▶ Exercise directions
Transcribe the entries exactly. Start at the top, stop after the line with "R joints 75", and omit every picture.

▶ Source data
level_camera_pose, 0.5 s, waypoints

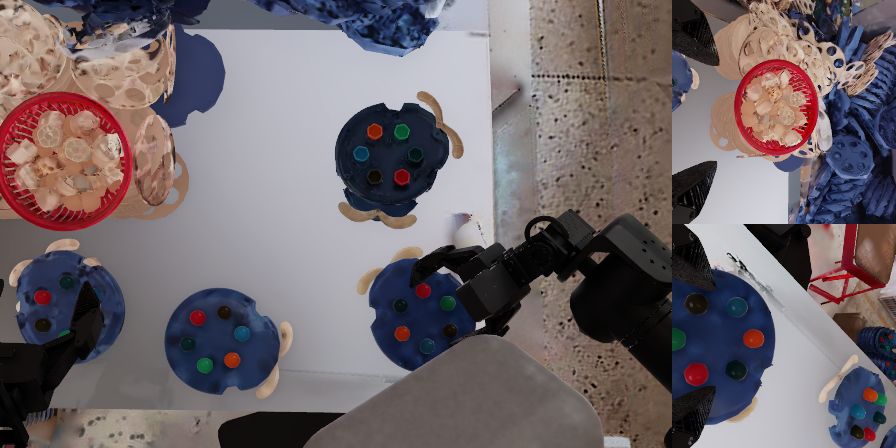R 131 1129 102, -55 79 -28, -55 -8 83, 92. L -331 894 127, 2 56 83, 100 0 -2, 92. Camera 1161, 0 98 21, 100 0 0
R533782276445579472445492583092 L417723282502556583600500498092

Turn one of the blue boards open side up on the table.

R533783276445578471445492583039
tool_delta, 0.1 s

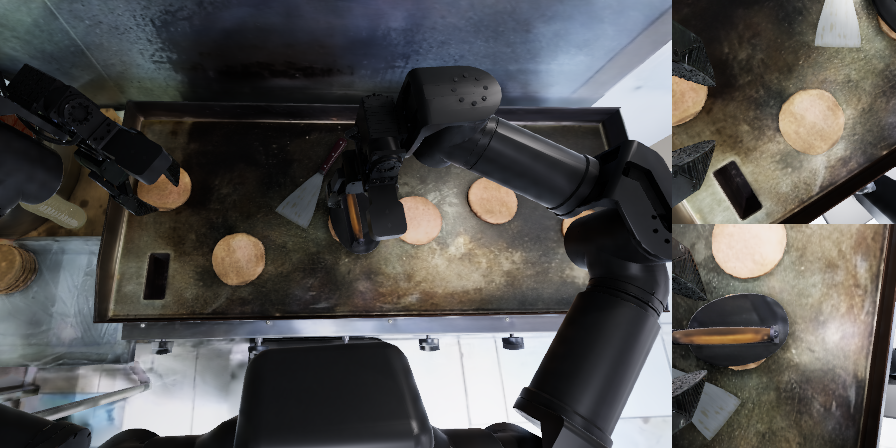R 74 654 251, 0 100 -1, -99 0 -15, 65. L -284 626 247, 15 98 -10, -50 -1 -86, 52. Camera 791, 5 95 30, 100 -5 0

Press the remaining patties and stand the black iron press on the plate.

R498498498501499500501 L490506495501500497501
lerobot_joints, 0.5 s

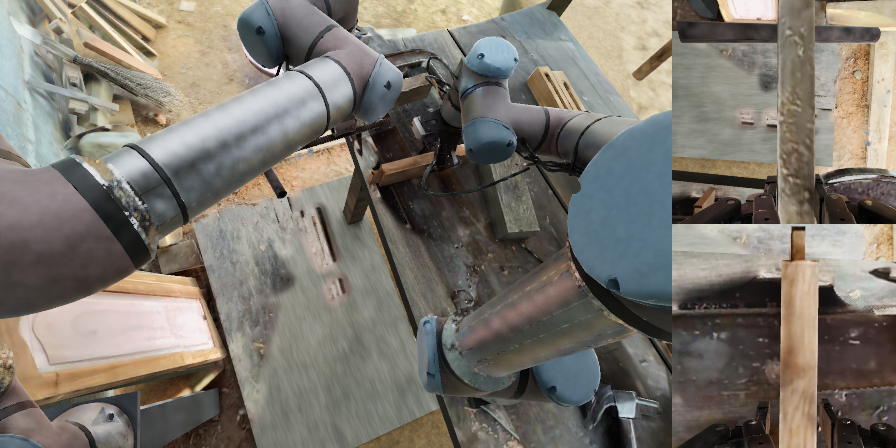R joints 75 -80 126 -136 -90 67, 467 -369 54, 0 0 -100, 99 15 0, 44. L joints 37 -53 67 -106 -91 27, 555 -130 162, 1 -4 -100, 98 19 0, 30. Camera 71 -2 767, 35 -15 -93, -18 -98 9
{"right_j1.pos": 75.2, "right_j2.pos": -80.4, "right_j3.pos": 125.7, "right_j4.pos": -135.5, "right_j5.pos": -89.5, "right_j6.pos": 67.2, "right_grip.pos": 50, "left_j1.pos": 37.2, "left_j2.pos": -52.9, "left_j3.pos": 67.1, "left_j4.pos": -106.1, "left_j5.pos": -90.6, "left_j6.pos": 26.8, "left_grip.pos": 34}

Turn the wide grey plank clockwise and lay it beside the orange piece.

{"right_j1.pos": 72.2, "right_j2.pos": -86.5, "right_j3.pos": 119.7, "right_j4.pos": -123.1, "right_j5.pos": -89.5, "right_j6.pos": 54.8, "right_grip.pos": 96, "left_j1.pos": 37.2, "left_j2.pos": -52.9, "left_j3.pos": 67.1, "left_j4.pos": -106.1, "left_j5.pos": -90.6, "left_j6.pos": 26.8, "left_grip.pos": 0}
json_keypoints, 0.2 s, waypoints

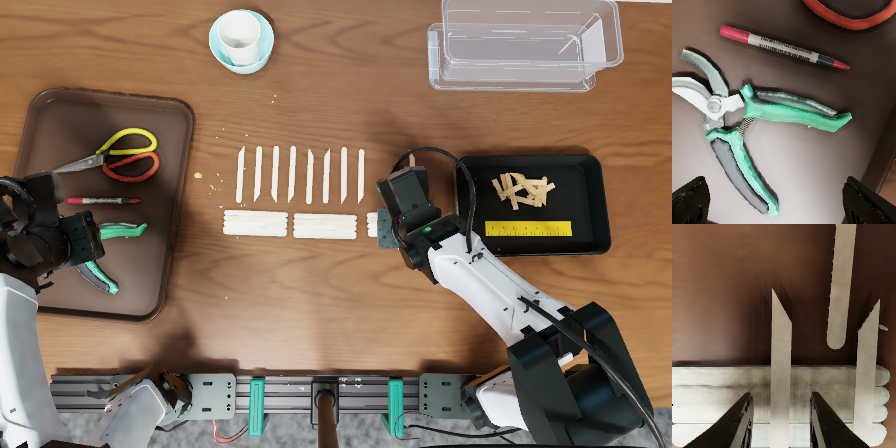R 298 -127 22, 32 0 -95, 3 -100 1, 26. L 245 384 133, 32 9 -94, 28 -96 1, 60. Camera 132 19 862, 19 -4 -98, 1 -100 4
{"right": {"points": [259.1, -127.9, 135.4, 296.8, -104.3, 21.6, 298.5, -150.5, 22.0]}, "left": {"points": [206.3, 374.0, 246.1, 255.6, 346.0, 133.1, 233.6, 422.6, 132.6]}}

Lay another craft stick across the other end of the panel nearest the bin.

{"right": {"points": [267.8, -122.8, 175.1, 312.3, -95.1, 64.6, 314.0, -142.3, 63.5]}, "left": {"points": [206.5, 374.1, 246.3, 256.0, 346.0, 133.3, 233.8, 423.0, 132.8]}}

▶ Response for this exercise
level_camera_pose, 0.5 s, waypoints

R 131 1129 102, -55 79 -28, -55 -8 83, 92. L -331 894 127, 2 56 83, 100 0 -2, 92. Camera 1161, 0 98 21, 100 0 0
R533782276445579472445492583092 L417723282502556583600500498092

Turn one of the blue boards open side up on the table.

R533783276445578471445492583039
tool_delta, 0.1 s

R 74 654 251, 0 100 -1, -99 0 -15, 65. L -284 626 247, 15 98 -10, -50 -1 -86, 52. Camera 791, 5 95 30, 100 -5 0

Press the remaining patties and stand the black iron press on the plate.

R498498498501499500501 L490506495501500497501
lerobot_joints, 0.5 s

R joints 75 -80 126 -136 -90 67, 467 -369 54, 0 0 -100, 99 15 0, 44. L joints 37 -53 67 -106 -91 27, 555 -130 162, 1 -4 -100, 98 19 0, 30. Camera 71 -2 767, 35 -15 -93, -18 -98 9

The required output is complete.